SIGNIFICANCE AND USE
4.1 Predictions of neutron radiation effects on pressure vessel steels are considered in the design of light-water moderated nuclear power reactors. Changes in system operating parameters often are made throughout the service life of the reactor vessel to account for radiation effects. Due to the variability in the behavior of reactor vessel steels, a surveillance program is warranted to monitor changes in the properties of actual vessel materials caused by long-term exposure to the neutron radiation and temperature environment of the reactor vessel. This practice describes the criteria that should be considered in planning and implementing surveillance test programs and points out precautions that should be taken to ensure that: (1) capsule exposures can be related to beltline exposures, (2) materials selected for the surveillance program are samples of those materials most likely to limit the operation of the reactor vessel, and (3) the test specimen types are appropriate for the evaluation of radiation effects on the reactor vessel.  

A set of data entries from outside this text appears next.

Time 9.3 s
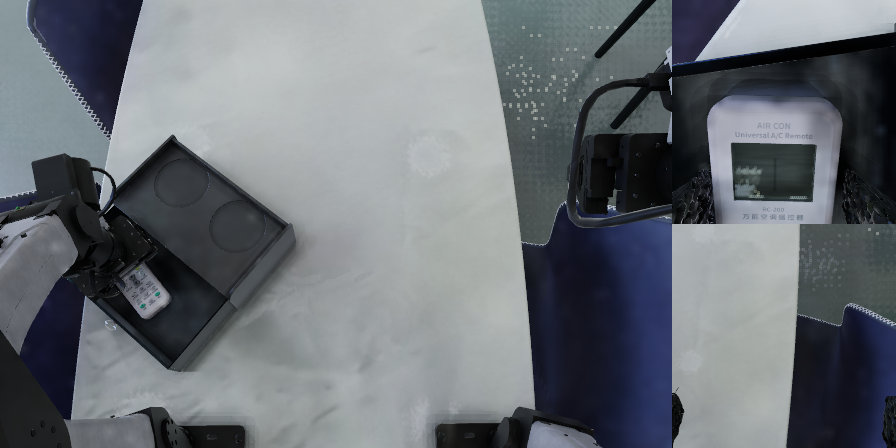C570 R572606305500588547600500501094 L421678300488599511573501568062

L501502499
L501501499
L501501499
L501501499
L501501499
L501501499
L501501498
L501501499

4.2 Guides E482 and E853 describe a methodology for estimation of neutron exposure obtained for reactor vessel surveillance programs. Regulators or other sources may describe different methods.  
4.3 The design of a surveillance program for a given reactor vessel must consider the existing body of data on similar materials in addition to the specific materials used for that reactor vessel. The amount of such data and the similarity of exposure conditions and material characteristics will determine their applicability for predicting radiation effects.
SCOPE
1.1 This practice covers procedures for designing a surveillance program for monitoring the radiation-induced changes in the mechanical properties of ferritic materials in light-water moderated nuclear power reactor vessels. New advanced light-water small modular reactor designs with a nominal design output of 300 MWe or less have not been specifically considered in this practice. This practice includes the minimum requirements for the design of a surveillance program, selection of vessel material to be included, and the initial schedule for evaluation of materials.  
1.2 This practice was developed for all light-water moderated nuclear power reactor vessels for which the predicted maximum fast neutron fluence (E > 1 MeV) exceeds 1 × 1021 neutrons/m 2  (1 × 1017 n/cm2) at the inside surface of the ferritic steel reactor vessel.  
1.3 This practice does not provide specific procedures for monitoring the radiation induced changes in properties beyond the design life. Practice E2215 addresses changes to the withdrawal schedule during and beyond the design life.  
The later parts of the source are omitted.